Да будет так. Он должен винить только себя. На войне он найдет искупление.

В толпе раздались приветственные возгласы и аплодисменты, когда к кораблям поползли по камнебетону огромные тягачи, каждый из которых тащил длинный трейлер на гусеницах, нагруженный новыми боевыми машинами, произведенными в индустриальной зоне Парагона — техникой для новых полков. Все было разукрашено бело-пурпурными лентами цветов Парагона. Когда доблестные дети Парагона улетят на войну, празднество, несомненно, станет более буйным и развязным. Двойной набор в Гвардию — редкость здесь, а уж возвращение гвардейцев домой было и вовсе чем-то почти неслыханным. Толпу переполняла гордость; Парагон, безусловно, считался одним из самых верных Императору миров, и за это они были благословлены. Перевозка двадцати тысяч человек на транспортные баржи на орбите продлится до конца недели. И все это время будет идти празднование.
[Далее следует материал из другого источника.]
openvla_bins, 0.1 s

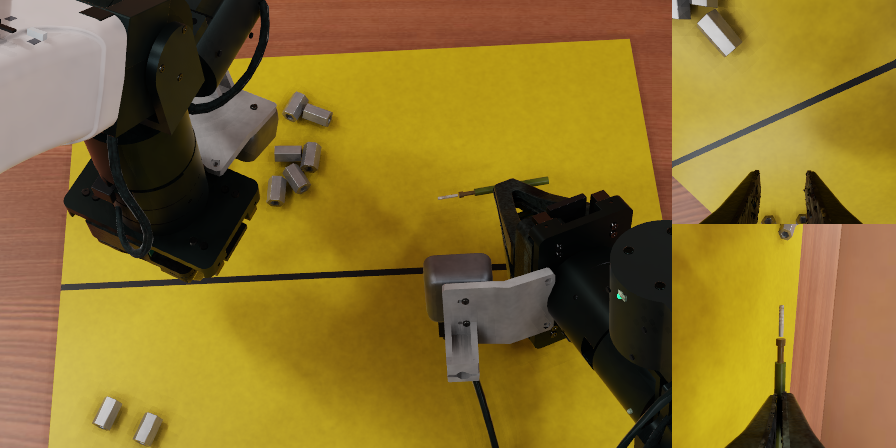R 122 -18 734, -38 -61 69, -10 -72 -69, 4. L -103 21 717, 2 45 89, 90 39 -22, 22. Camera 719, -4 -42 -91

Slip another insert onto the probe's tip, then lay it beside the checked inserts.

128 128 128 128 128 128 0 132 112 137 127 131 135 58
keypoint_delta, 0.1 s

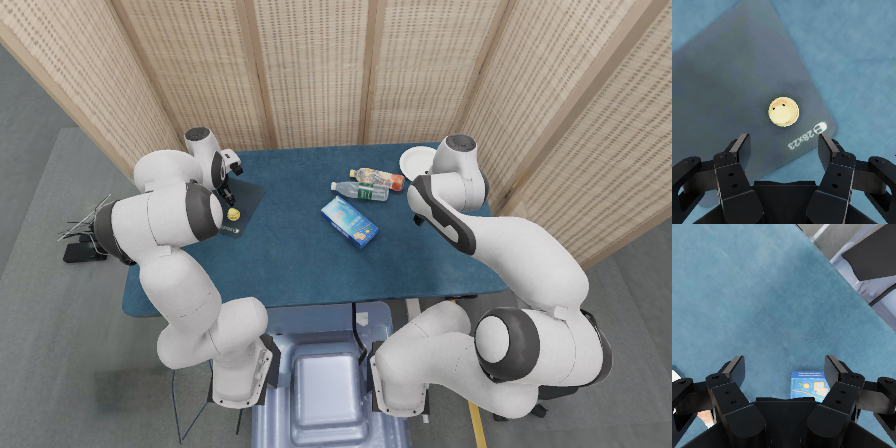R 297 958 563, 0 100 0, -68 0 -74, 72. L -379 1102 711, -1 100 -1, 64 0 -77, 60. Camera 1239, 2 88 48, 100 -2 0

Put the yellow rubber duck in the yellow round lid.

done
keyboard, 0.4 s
Ряды солдат маршировали по трапу на десантный корабль, мягкая ковровая дорожка сменилась пласталью. Трап был огромным и вел в трюм корабля, где хватало места, чтобы разместить целую роту и высадить в пекле битвы.

— Рота, стой! — взревел старший сержант, великолепный в ярко-красной парагонской парадной форме. Эту форму не позволяли носить новобранцам, пока они не закончат основной курс боевой подготовки и не будут формально зачислены в Гвардию. — Кругом!

Сержант был одним из немногих вернувшихся ветеранов, происходивших с Парагона. Остальной сержантский состав в большинстве был из других частей с того же фронта, откуда вернулись парагонцы — солдаты обескровленных полков, соединенных с парагонскими, подходящие для обеспечения новобранцев опытными командными кадрами.